Abstract
Achieving an adequate dose of genetically modified hematopoietic stem cells (HSCs) for gene therapy in patients with sickle cell disease (SCD) remains a challenge due to limitations related to stem cell mobilization using plerixafor alone, reduced apheresis collection efficiency, and losses during ex vivo cell manipulation. To date, 39 SCD patients were enrolled in NHLBI-funded Phase I (NCT03282656; PMC7962145) and NHLBI/CIRM-funded multi-site Phase II (NCT05353647) gene therapy trials to receive autologous CD34+ HSCs transduced with a lentiviral vector encoding a short hairpin RNA embedded in a microRNA (shmiR) targeting BCL11A. To collect HSCs as the starting material for drug product manufacture (minimum 4×10⁶ cells/kg), apheresis (minimum 4 blood volumes or up to 8 hours) was performed within 3 hours of daily plerixafor for 2 consecutive days. A third day of collection was used to generate a back-up product as needed. Mean mobilized, pre-apheresis peripheral blood (PB) CD34+ count was 40 cells/μL (range 7–126). Among 35 evaluable patients (4 excluded: 1 pending release, 3 withdrew), 74% (26/35) reached target CD34+ collection in a single mobilization cycle (mean 2.6 procedures, range 2–6). Manufacturing was achieved with a mean of 11.92×10⁶ CD34+ cells/kg collected resulting in a drug product of 7.04×10⁶ CD34+ cells/kg and a net cell recovery from apheresis to drug product of 62% (range 38–91%). Drug products were successfully generated for all patients with a mean product vector copy number of 4.04 copies/cell (range 1-7). The time interval from first collection cycle to completion of product testing was a median of 39 days (mean 56) for all patients, and a median of 37 days (mean 38) for those collected in 1 cycle.

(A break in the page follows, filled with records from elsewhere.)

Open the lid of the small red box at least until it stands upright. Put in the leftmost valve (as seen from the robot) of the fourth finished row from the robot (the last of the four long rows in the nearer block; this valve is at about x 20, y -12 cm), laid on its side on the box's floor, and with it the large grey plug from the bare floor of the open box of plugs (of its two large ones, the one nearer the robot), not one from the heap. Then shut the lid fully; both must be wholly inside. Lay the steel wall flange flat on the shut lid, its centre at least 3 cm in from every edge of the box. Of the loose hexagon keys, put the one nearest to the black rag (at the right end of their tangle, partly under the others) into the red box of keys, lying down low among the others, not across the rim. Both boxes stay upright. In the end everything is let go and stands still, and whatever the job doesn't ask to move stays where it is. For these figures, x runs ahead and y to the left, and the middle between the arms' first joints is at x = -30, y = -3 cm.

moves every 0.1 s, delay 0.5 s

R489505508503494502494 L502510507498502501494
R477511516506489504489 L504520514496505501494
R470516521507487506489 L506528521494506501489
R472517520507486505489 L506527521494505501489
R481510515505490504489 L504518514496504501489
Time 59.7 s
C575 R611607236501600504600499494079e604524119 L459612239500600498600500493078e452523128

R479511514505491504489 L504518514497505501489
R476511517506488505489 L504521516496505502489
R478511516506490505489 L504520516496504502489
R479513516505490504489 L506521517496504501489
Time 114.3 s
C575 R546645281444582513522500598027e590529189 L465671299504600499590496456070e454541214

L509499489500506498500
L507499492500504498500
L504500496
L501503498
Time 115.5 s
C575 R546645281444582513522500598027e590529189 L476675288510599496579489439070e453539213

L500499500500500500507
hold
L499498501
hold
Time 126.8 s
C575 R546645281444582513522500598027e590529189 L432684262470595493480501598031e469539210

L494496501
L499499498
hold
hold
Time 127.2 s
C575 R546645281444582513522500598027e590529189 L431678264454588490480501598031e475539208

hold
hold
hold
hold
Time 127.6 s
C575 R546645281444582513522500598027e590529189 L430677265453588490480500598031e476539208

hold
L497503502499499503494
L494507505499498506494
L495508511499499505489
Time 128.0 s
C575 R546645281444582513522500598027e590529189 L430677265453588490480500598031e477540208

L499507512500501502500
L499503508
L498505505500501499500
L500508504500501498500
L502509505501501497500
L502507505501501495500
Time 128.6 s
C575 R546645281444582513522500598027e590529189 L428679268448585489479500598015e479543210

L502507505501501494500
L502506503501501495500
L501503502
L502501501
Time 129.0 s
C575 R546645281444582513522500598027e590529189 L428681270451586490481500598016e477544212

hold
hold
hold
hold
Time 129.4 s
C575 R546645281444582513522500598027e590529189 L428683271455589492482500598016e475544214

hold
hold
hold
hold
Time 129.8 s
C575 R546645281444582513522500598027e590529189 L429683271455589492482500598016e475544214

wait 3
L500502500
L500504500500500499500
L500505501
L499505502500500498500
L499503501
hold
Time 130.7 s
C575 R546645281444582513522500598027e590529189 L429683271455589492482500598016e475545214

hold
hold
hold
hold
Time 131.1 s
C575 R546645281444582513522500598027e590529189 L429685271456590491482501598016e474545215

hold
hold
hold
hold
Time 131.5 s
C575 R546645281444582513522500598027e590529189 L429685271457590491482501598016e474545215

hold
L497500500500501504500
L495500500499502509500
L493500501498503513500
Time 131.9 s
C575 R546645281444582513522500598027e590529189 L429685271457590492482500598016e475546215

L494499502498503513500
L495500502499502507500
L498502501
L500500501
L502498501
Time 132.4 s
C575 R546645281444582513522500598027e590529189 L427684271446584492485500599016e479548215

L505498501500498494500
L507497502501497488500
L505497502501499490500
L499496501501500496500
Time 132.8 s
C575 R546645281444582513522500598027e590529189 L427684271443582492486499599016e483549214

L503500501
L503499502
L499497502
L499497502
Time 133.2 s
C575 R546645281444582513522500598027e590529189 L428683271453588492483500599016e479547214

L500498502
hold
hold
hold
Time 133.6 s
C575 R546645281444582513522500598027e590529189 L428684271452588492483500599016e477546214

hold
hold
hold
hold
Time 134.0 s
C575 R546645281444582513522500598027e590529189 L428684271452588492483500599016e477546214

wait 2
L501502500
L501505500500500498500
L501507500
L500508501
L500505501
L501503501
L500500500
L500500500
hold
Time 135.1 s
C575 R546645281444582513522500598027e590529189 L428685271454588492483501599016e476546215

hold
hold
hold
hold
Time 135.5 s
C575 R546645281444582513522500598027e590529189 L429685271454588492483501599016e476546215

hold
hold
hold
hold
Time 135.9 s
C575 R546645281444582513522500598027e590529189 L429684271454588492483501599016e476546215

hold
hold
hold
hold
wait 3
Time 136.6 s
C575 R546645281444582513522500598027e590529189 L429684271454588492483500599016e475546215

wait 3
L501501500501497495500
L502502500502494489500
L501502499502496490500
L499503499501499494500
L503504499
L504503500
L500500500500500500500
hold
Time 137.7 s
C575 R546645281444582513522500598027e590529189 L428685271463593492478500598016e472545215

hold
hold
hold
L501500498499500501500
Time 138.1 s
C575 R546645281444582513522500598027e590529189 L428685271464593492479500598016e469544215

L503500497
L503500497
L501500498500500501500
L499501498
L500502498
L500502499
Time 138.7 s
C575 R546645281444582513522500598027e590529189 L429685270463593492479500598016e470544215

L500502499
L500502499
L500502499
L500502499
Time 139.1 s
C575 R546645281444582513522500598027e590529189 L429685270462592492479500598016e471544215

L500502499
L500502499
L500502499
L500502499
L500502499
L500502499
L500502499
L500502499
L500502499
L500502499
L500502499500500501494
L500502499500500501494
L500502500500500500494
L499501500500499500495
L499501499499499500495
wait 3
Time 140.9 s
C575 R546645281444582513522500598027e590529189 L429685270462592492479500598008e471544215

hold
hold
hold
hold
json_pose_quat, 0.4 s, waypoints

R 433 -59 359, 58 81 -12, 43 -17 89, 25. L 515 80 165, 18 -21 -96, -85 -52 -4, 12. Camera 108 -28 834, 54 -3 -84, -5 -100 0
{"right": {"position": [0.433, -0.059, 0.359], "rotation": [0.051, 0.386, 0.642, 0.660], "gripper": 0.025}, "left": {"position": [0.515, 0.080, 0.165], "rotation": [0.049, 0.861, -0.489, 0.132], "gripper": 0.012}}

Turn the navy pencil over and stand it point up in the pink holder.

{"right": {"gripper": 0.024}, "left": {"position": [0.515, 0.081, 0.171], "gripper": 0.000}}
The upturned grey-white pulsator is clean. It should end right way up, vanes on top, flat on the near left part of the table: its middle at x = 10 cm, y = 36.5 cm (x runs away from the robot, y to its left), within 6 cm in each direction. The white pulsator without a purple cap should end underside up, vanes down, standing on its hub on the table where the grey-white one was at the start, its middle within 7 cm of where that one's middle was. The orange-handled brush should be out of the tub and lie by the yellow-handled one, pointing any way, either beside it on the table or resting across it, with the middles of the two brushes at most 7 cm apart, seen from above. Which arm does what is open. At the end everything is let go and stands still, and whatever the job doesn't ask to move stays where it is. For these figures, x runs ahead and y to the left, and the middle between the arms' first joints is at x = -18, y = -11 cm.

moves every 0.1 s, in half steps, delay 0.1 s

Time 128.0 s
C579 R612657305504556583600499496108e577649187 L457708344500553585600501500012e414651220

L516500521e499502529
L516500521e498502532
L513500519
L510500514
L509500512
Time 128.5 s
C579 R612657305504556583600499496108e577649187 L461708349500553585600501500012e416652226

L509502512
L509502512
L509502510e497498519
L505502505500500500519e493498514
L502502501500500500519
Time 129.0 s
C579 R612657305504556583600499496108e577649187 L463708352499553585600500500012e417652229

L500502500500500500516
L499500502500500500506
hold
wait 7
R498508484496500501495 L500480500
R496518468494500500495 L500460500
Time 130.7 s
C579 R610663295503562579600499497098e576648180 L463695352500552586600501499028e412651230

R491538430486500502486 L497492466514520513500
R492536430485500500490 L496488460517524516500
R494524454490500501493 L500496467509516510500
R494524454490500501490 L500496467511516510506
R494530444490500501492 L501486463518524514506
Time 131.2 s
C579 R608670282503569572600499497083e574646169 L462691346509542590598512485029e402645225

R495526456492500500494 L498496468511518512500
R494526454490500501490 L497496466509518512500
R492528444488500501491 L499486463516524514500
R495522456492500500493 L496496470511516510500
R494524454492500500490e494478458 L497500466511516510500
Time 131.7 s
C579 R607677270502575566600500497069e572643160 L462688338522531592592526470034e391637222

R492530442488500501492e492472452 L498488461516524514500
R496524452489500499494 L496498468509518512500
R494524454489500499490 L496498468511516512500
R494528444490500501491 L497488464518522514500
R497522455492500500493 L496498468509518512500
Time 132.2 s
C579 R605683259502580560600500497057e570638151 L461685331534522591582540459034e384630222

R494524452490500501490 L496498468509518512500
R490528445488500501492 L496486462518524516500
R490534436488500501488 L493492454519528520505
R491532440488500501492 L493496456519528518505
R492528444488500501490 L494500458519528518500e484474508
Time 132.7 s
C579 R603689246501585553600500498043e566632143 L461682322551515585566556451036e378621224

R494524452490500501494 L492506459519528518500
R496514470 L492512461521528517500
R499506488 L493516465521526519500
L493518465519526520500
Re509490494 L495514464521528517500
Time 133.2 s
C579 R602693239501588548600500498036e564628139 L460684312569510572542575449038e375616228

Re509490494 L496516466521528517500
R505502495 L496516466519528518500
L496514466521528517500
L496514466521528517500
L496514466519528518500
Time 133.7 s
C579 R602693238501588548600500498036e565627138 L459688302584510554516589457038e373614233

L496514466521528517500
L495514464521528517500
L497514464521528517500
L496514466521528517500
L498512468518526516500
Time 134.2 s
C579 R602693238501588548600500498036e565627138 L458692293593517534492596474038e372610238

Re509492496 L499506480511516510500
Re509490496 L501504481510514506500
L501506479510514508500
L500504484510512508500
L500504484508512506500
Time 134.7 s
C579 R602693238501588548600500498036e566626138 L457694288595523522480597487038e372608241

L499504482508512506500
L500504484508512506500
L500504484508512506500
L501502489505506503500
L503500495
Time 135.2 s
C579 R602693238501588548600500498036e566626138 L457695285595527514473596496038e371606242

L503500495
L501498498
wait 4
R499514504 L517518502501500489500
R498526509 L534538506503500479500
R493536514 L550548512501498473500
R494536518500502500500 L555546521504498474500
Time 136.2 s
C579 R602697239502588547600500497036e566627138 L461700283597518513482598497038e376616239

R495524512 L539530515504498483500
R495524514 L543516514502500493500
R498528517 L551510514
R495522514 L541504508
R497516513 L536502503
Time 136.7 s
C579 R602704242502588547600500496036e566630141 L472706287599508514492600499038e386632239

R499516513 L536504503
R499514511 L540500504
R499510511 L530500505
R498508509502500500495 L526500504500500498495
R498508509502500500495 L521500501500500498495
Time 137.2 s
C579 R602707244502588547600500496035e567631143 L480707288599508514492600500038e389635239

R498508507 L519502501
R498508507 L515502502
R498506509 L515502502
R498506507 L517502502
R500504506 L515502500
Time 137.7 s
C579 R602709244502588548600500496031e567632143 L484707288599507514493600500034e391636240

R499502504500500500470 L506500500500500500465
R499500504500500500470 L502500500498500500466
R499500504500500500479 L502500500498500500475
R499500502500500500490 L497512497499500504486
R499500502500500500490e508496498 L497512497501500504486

Preparative transfusions were given before collections to bridge patients after stopping hydroxyurea or to mitigate stress erythropoiesis. We examined the impact of preparative transfusion on mobilization and apheresis efficiency in 16 evaluable patients at a single site. All underwent ≥ 3 months of preparative transfusion with a HbS target of ≤30% before mobilization using simple transfusion or automated red cell exchange. The mean HbS% at mobilization was 10.8% (range 2.9–21.5%). Overall, the preparative transfusion regimen reduced PB reticulocyte percentage by 50% to a mean of 7.2% (range 3.7–12.3), indicating decreased stress erythropoiesis. Resting PB CD34+ counts before and after 3-months of transfusion were 10.8 cells/μL (range 2–21) and 6.2 cells/μL (range 1–13), respectively. A total of 39 mobilization/collection procedures were performed in 16 patients with a mean post-plerixafor CD34+ count of 43 cells/μL (range 13–85) with collections performed between the two darkest color preferences of the manufacturer. Cell collection preference was monitored using real-time intraprocedural CD34+ cell sampling. A mean of 4.3 total blood volumes was processed (range 2.5–6.4), with mean collection efficiency (CE) (CD34+ cells collected ÷ [pre-apheresis CD34+ count × total blood processed]) of 48% (range 8.2–107.1). The mean reticulocyte percent in patients with CE <30% (11.4%, range 2.5 –18.9) was significantly higher than in those with CE >30% (6.2%, range 1.8–11.9, p=0.0026).
Two patients had a history of delayed hemolytic transfusion reactions and/or multiple RBC alloantibodies before study entry that limited preparative transfusions to reach a HbS of 30% for 3 months. They were successfully collected, and products were generated after simple transfusions with a single limited-volume red cell exchange immediately prior to collection. The success of this study was driven by optimizing apheresis strategies, including suppression of stress erythropoiesis through transfusion, real-time instrument adjustments, and efficient manufacturing that allowed a collection target of nearly half the CD34+ cells recommended in the FDA-approved gene product. Strikingly, the highly efficient ex vivo manipulation platform described here enables successful mobilization and manufacturing of gene therapy products for SCD in several months, easing the path to autologous gene therapy for SCD.